The core activities are defined in src/infra/temporal/activities/coreActivities.ts and include:

  1. projectEvents: Projects events to read models

    export async function projectEvents(events: Event[]) {
        await projectEventsInfra(events, projectionPool);
    }
  2. routeEvent: Routes events to appropriate handlers

    export async function routeEvent(event: Event): Promise<void> {
        if (!router) {
            router = await WorkflowRouter.create();
        }
        return router.on(event);
    }
  3. routeCommand: Routes commands to appropriate handlers

    export async function routeCommand(command: Command): Promise<CommandResult> {
        if (!router) {
            router = await WorkflowRouter.create();
        }
        return router.handle(command);
    }
  4. loadAggregate: Loads an aggregate from the event store

    export async function loadAggregate(
        tenantId: UUID,
        aggregateType: string,
        aggregateId: UUID
    ): Promise<any | null> {
        // Implementation details...
    }
  5. applyEvents: Applies events to an aggregate and saves them to the event store

    export async function applyEvents(
        tenantId: UUID,
        aggregateType: string,
        aggregateId: UUID,
        events: Event[],
    ): Promise<void> {
        // Implementation details...
    }

Workflow Router

The WorkflowRouter class in src/infra/temporal/workflow-router.ts is responsible for routing commands and events to the appropriate handlers. It acts as a bridge between the Temporal activities and the domain logic.

Process Command Workflow

The processCommand workflow in src/infra/temporal/workflows/processCommand.ts orchestrates the command processing flow:

  1. Load the aggregate
  2. Generate events for the command
  3. Apply the events to the aggregate
  4. Project the events to read models
  5. Route the events to interested handlers

This workflow ensures that all steps in command processing are completed reliably, with automatic retries for any failures.
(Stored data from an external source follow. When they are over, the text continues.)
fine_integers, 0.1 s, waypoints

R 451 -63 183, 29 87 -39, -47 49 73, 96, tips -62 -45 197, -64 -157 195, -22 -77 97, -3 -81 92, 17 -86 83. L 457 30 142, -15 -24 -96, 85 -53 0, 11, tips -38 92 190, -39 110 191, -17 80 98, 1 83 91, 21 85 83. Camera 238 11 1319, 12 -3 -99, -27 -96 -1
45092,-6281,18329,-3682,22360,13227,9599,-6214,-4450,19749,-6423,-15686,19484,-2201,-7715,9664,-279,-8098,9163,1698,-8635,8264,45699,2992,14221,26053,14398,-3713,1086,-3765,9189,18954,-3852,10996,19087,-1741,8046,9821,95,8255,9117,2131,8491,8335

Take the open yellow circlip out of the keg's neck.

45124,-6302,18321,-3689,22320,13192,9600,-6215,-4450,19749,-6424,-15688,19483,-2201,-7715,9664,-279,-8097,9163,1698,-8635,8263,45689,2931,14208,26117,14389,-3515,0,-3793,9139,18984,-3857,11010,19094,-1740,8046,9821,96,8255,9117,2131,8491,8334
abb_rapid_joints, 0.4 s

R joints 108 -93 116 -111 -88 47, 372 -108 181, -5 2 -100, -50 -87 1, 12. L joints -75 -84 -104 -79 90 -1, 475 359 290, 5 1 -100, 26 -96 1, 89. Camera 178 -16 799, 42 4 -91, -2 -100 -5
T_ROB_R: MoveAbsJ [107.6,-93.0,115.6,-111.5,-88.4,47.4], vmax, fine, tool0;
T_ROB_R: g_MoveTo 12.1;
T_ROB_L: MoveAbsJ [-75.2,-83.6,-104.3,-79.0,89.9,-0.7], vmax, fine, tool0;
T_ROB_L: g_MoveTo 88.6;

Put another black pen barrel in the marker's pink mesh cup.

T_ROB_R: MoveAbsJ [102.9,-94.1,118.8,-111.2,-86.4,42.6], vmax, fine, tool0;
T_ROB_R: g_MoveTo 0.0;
Benefits of Using Temporal

  1. Durability: Workflows continue executing even if the process or machine fails
  2. Visibility: Provides visibility into workflow execution status and history
  3. Reliability: Automatic retries for failed activities
  4. Scalability: Workers can be scaled independently to handle load
  5. Versioning: Supports versioning of workflow and activity code
  6. Testing: Facilitates testing of complex workflows

Integration with Other Patterns

Temporal workflow orchestration in Intent integrates with several other patterns:

  1. Event Sourcing: Workflows orchestrate the loading and applying of events
  2. CQRS: Workflows ensure that commands are processed and events are projected to read models
  3. Domain-Driven Design: Workflows respect domain boundaries and aggregate consistency rules
  4. Saga Pattern: Complex business processes can be implemented as sagas using Temporal workflows

Challenges and Considerations

  1. Learning Curve: Temporal has a unique programming model that requires understanding
  2. Determinism: Workflow code must be deterministic to ensure consistent replay
  3. State Management: Managing workflow state and handling large state
  4. Versioning: Handling changes to workflow and activity code over time
  5. Monitoring: Setting up proper monitoring and alerting for workflows

Observability

Intent includes observability features for Temporal workflows:

  1. Tracing: Activities use traceSpan for distributed tracing
  2. Logging: Extensive logging throughout activities and workflows
  3. Error Handling: Structured error handling and reporting

This observability is crucial for monitoring and debugging complex workflows in production.